Additional work is needed to confirm or reject Spisák’s results, but Lusk’s study highlights the broader concerns surrounding DNA contamination, which are only going to become more apparent as technologies improve.
“We are pleased that other researchers have turned their attention toward this phenomenon, and our work was used as a source of their analyses,” Spisák said. “In any experiment, especially when it involves relatively new methodologies like NGS [next-gen sequencing], it is very important to identify possible artifacts and properly separate signal from noise.”

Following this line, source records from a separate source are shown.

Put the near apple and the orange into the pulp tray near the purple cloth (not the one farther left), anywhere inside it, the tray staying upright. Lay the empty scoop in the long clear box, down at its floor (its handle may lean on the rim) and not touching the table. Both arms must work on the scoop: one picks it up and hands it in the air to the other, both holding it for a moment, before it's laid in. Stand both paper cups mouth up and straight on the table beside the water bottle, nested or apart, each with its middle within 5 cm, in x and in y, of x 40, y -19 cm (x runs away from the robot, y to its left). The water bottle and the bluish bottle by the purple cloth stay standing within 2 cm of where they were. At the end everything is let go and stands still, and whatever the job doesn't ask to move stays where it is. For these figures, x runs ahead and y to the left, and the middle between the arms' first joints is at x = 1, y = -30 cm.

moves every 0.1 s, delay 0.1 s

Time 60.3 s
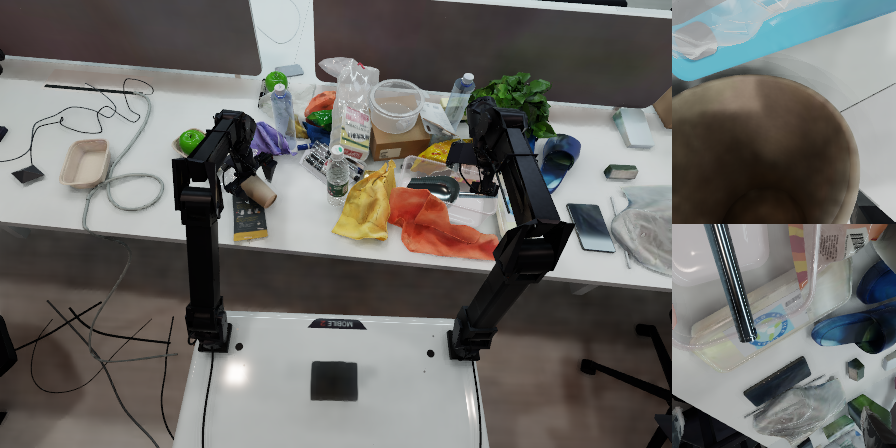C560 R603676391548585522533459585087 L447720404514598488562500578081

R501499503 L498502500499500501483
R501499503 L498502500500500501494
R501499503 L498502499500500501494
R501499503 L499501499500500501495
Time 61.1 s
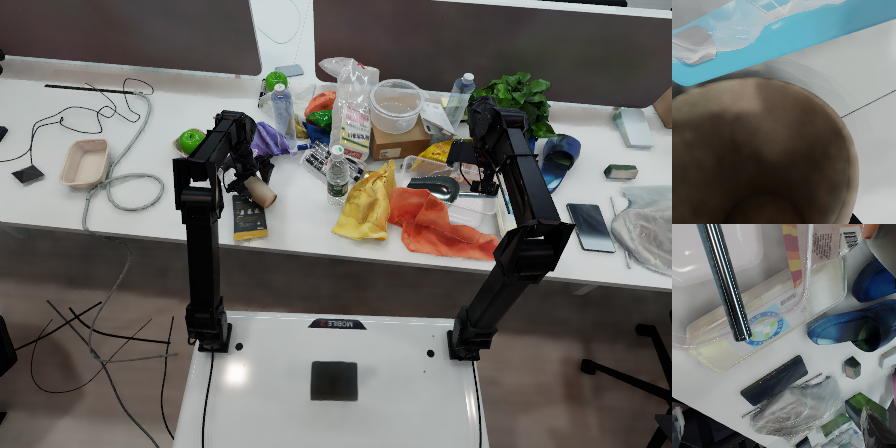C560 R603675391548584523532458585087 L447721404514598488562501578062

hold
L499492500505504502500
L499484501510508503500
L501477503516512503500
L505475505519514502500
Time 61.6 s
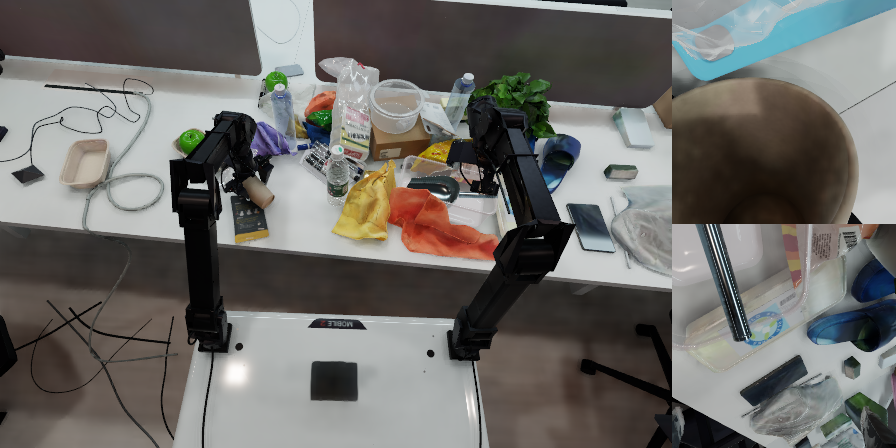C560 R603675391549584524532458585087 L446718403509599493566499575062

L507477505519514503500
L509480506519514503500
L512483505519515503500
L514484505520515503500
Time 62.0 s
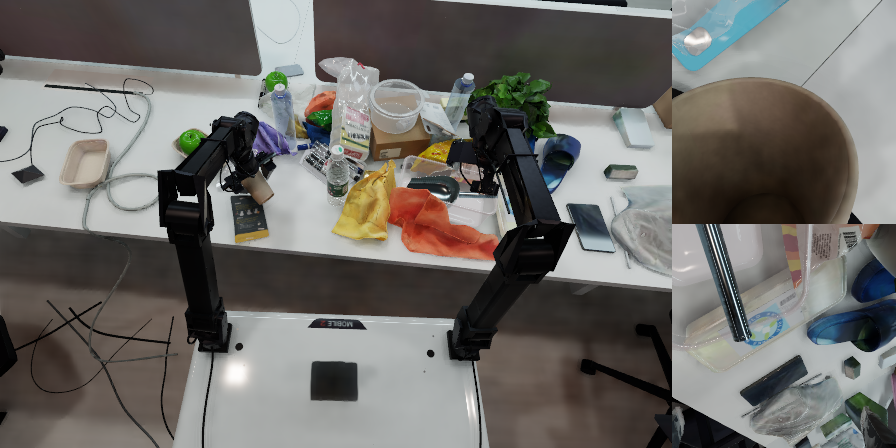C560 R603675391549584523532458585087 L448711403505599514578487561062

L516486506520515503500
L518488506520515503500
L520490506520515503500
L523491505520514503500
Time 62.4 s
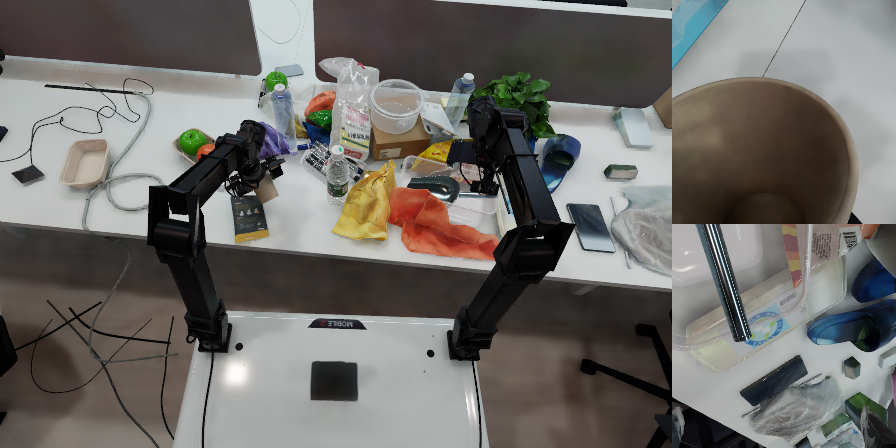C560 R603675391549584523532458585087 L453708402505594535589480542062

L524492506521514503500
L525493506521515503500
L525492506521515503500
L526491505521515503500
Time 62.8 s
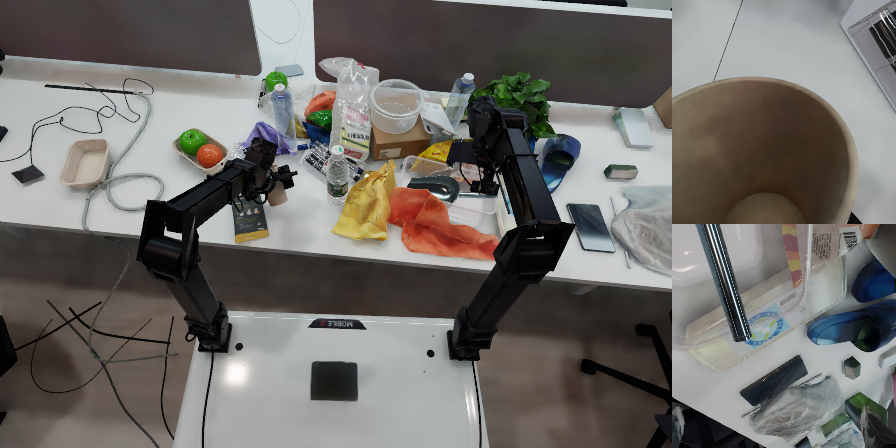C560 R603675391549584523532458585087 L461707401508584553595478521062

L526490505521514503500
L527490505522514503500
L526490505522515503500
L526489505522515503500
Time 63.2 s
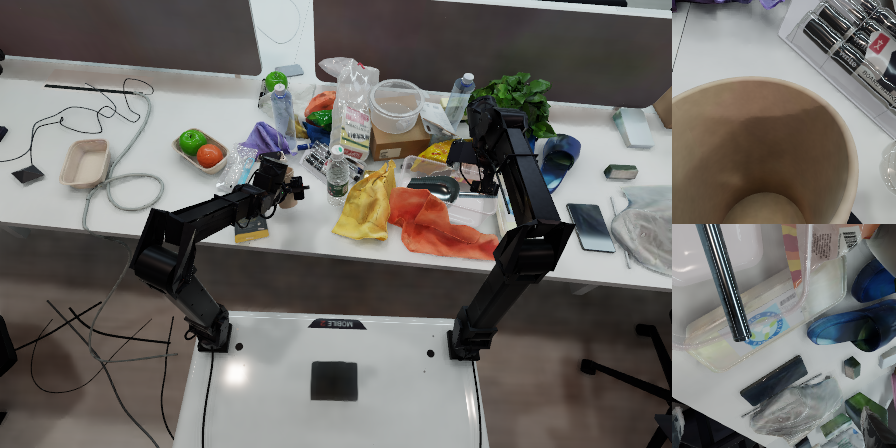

Running repeat samples is important, said Witwer, as is careful experimental design. “A contaminant you would expect to be present no matter the concentration of the sample of interest. That raises the possibility of doing dilution experiments that would perhaps help you separate the contaminate background from the real signal.”
No matter how researchers doing high-throughput sequencing choose to control their experiments, it’s most important to simply be aware of the problem, said Lusk. “This is a really powerful technology,” he said. “Powerful enough to detect things that weren’t actually originally in the sample.”
R.W. Lusk, “Diverse and widespread contamination evident in the unmapped depths of high throughput sequencing data,” PLOS ONE, 10.1371/journal.pone.0110808, 2014.